Erin Lever é uma obstetra que nos últimos meses tem estado a trabalhar com os Médicos Sem Fronteiras (MSF) num acampamento para deslocados em Bentiu, no Sudão do Sul. O hospital dos MSF é a “única unidade de saúde secundária que atende os 130 mil residentes do acampamento”, refere a profissional, em declarações prestadas aos serviços de comunicação da organização.
“Na maternidade, recebemos mulheres que estão com intercorrências na gravidez e, muitas vezes, encaminhamentos de emergência que chegam de última hora em condições muito críticas”, conta a médica, adiantando que as cheias do último ano “são as piores que o Sudão do Sul testemunhou nos últimos 60 anos”. “Elas quase cercaram o acampamento, e muitas povoações estão isoladas de tudo, incluindo o acesso a alimentos e cuidados de saúde”, indica.
“Estão encharcados, enlameados e parecem exaustos”
Na missiva, a médica conta o caso de uma mulher que nas “últimas semanas de gravidez foi admitida com um sangramento significativo”, e que tinha sido levada a pé até à unidade de saúde por diversos homens da família. “Esses homens caminharam por três horas pelas águas da enchente, no meio da noite, carregando a grávida num cobertor. Eles explicaram aos meus colegas que, nas partes mais fundas, os homens mais altos se revezavam no transporte e os homens mais baixos nos trechos mais rasos. Eles estão encharcados, enlameados e parecem exaustos. Toda a equipa, incluindo obstetras que tiveram vidas incrivelmente desafiadoras, estão impressionadas com sua a resiliência.”

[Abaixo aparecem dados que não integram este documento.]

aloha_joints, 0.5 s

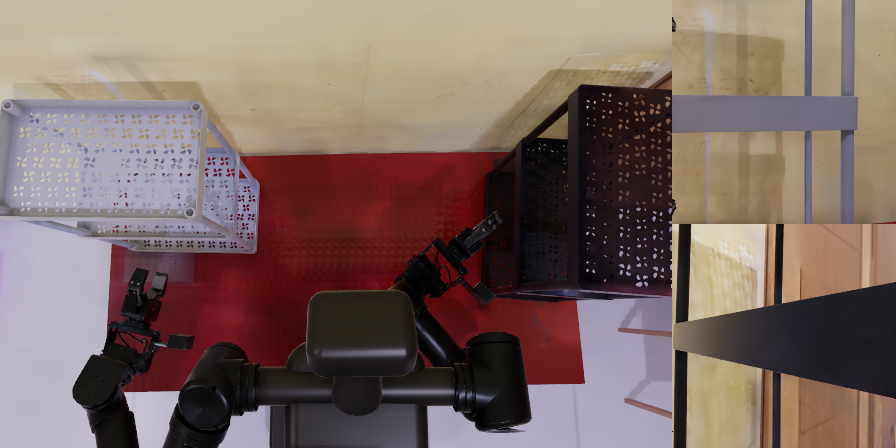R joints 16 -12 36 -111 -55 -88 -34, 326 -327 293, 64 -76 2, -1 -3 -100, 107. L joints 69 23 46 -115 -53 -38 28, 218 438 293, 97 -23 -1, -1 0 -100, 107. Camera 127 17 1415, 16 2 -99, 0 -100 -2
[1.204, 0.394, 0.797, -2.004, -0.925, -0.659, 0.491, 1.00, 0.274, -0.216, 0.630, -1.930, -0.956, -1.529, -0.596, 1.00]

Os profissionais de saúde foram obrigados a intervir para que a criança pudesse nascer e respirar sozinha, e, logo depois, a mãe sofreu “uma forte hemorragia pós-parto”, que deu início ao “protocolo de emergência de hemorragia”, e que levou os familiares da mulher a “fazer fila para doar um litro de sangue” para a poder salvar. A mulher acabou por levar “três unidades de sangue” e ficou bem, refere Erin Lever, lembrando que “paralelamente a esta emergência”, foram atendidas as restantes pacientes da maternidade.
A profissional faz um retrato do drama vivido no país. “Anos de instabilidade significam que o Sudão do Sul tem um sistema de saúde público confiável muito limitado e, nessa região, os MSF oferecem cuidados extremamente necessários e de alta qualidade. Mas as inundações estão a afetar todos os aspetos da vida das pessoas, isolando-as, aumentando o risco de doenças como cólera e malária, além de dificultar ainda mais o acesso a serviços básicos. Sem o hospital dos MSF, o trabalho da nossa equipa da maternidade e neonatologia, a força e a determinação da família da paciente e a sua própria resistência, ela e a sua bebé não teriam sobrevivido”, destaca Erin Lever.